ルピーと言うと、きっとインドだと言われるかもわからないけど、ルビーみたいな感じもありましたし。

ああ、なるほど。ルビーがなまってルピーに・・・。

宮本

だから、インドの通貨というよりは、ルビーのような宝石のイメージなんですね。

『THE HYRULE FANTASY』

ところで、日本版のパッケージやロゴには、『THE HYRULE FANTASY(ザ ハイラル ファンタジー)』というサブタイトルが入っていますけど、それを入れたのはどうしてなんですか?

宮本

剣と魔法の世界ですし、ハイラルという壮大な世界を冒険するゲームということで、『THE HYRULE FANTASY』とつけたんです。で、ハイラルというのは、いろんなネーミングのアイデア出しをしたときに、これは敵に向いてるとか、割り振りをしていくなかで、ハイラルは地域の名前にピッタリだということで、選んだんです。それで『THE HYRULE FANTASY』にしたと・・・(手塚さんに)そうだったよね?

手塚

はい。それに、『ゼルダ』がシリーズとして、これからも続けられるといいな、という思いも込めて、シリーズを『THE HYRULE FANTASY』と呼ぼうということだったんです。

でも、それがなぜ、初代の『ゼルダ』だけしか使われなかったんですか?

宮本

なんででしょう・・・。

手塚

忘れちゃいました(笑)。

宮本

『リンクの冒険』(※5)には『THE HYRULE FANTASY』って入っていませんでしたっけ?

※5 『リンクの冒険』=1987年1月に、ディスクシステム用ソフトとして発売されたアクションアドベンチャー。

入っていないんです。

宮本

なんででしょうね・・・。そのあとのスーパーファミコン版のときは、『神々のトライフォース』(※6)というサブタイトルをつけたので、それに『THE HYRULE FANTASY』をつけると、長すぎるという理由があったのかもしれませんね。

※6 『神々のトライフォース』=『ゼルダの伝説 神々のトライフォース』。1991年11月に、スーパーファミコン用ソフトとして発売されたアクションアドベンチャーゲーム。

それに『ファイナルファンタジー』(※7)が出てきて、使いづらくなった、ということもあったんじゃないですか?
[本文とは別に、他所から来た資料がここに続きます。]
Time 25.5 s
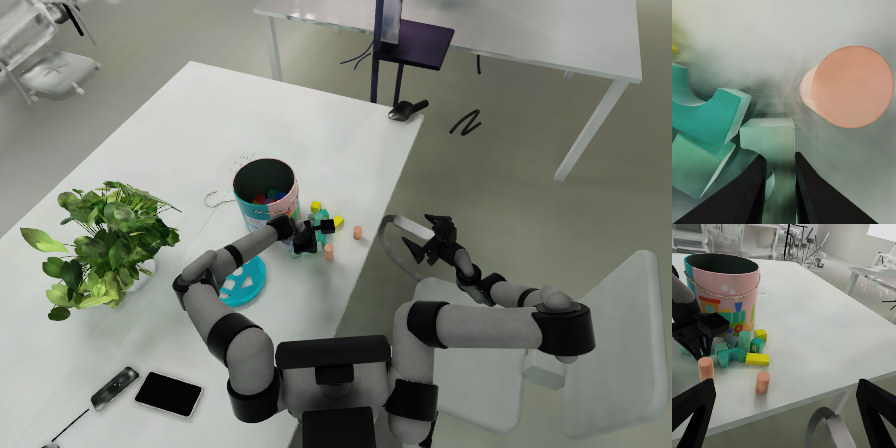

※7 『ファイナルファンタジー』=1987年12月にファミコン用ソフトとして、スクウェア(現スクウェア・エニックス)から発売されたロールプレイングゲーム。

宮本

ああ、なるほど! 『ファイナルファンタジー』に似ていると。たしかにそういう理由もあったかもわからないですね。うちのほうがパチモンみたいに見られるかもしれんし(笑)。

一同

(笑)

けど、『THE HYRULE FANTASY』のほうが先だったんですよね。

宮本

そう、『ゼルダ』のほうがずっと先に出てるんです。それに、海外では『THE HYRULE FANTASY』をつけずに出しましたし、『ゼルダの伝説』だけでもいいだろうということになったんでしょうね。

「コンペ」「基本」、そして「魔法の箱」

それでは最後に、ファミコンについてもお聞きしようと思います。宮本さんにとって、ファミコンとは何だったのでしょう?

宮本

ファミコンとは、「コンペ」なんです。

いろんな人が作品を競い合うという意味でのコンペ、ですか?

宮本

そうです。僕は学生の頃からデザインの世界にいるので、すごく感じるんですけど、コンペというのは、条件を決められたなかで、いかにパフォーマンスを発揮するか、ということがとても重要なんですね。その意味でファミコンは、コンペのハードなんです。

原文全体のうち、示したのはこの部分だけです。